Owen loved the bath. Loooooved the bath. He would stay in there all day if I let him, splashing around and playing with his toys. Then about a month ago, Michael and I went away for our anniversary weekend and when we returned, Owen started to flip out whenever we put him in the tub. It would start with a little whimpering when I placed him in the water, would progress to crying when I tried to wash his face, and would end in full-blow back arching hysterics when it was time to wash his hair.

I asked my mom and sister if anything had happened in the bath while we were away (soap in the eyes, a slip in the tub) that might have caused this sudden fear, but they said he was happy as a clam when they bathed him.

Huh.

For the past month, every bath as been a fight.
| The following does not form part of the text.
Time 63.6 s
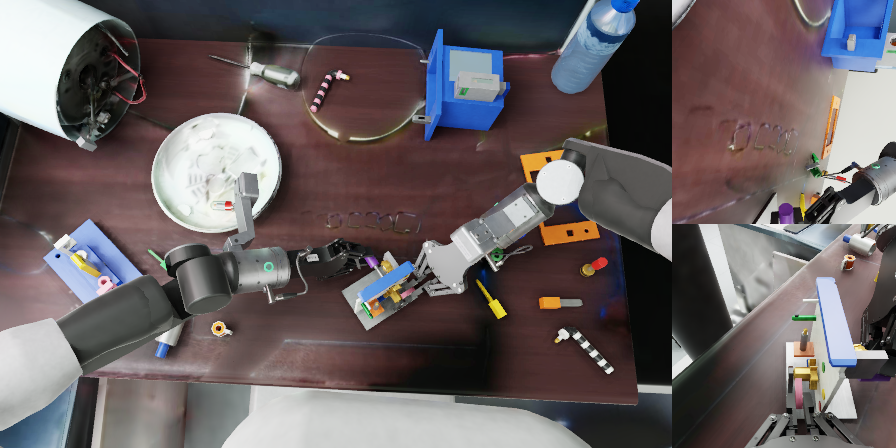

I don’t like to see him upset and I’ve tried to make it as fun and exciting as I can, always telling him exactly what I’m washing and showing him how it’s not scary, but nothing has workd Thinking maybe he didn’t like water in his eyes or ears, I’ve tried everything from a washcloth to a cup to my bare hands to wash his hair, but nothing prevents the screams. It’s been a long bath month.

A few nights ago, we reached the peak of his fear. I started to run the tub and he went running the other way SOBBING and crying, “No, Mama! No, Mama!” I caught him, walked him through the getting nakey/getting into the bath routine, but the whole time he cried. And when he touched the water, you would have thought I placed him in molten lava, rather than a lukewarm tub. He trashed and tried to get out and it was just so sad.
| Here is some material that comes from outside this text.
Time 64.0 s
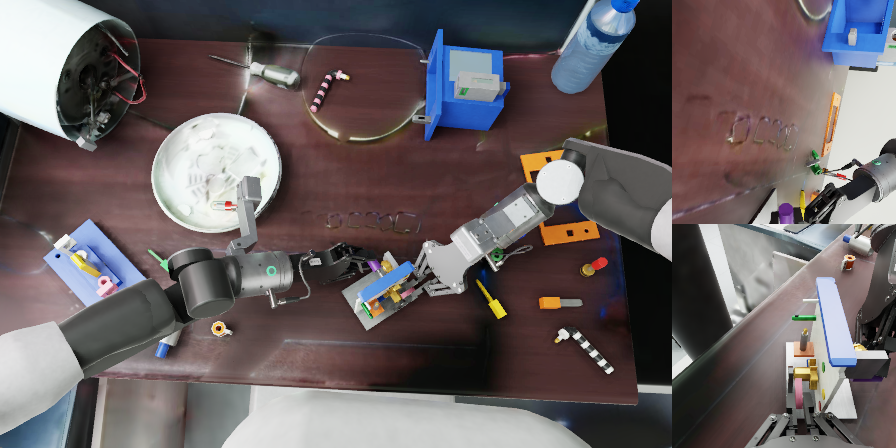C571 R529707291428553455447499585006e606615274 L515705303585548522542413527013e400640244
Not knowing what else to do, I stripped down and climbed in the tub with him. See, I told him. It’s fine! Mommy is taking a bath too! It’s not scary! But he was too far gone at this point, and even letting him recline against me while I tried to wash his hair did not ease his fears. It was so heartbreaking, but I didn’t want to cry along with him and reinforce his fears.

We got out of the tub, him shaking like a leaf in my arms, and that’s when I turned to the message boards. HELP ME.
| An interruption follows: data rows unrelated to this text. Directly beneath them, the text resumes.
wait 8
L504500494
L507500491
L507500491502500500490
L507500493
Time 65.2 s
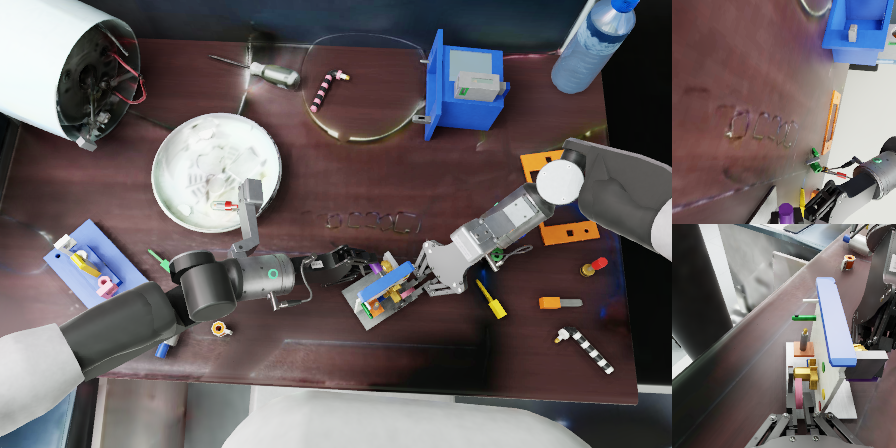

Apparently this is kind of common? This sudden fear of the water? At least it was common with the 40 or so commenters that gave me lots of ideas to choose from. A bath is a non-negotiable in my eyes, so the next day I psyched myself up for some crying, and armed with my list of The Bath Is Not Scary ideas, I jumped in.

Literally.

I ran the tub…for me. Owen watched as I tested the water, did some splashing and climbed in. He laughed as I washed my face and when I started to play with the rubber duck, he asked to come in. Together we played. He let me wash his body without a fight. This was progress. I know that one day it won’t be appropriate for him to see me naked, but right now, seeing me take a non-scary bath seemed to be doing the trick.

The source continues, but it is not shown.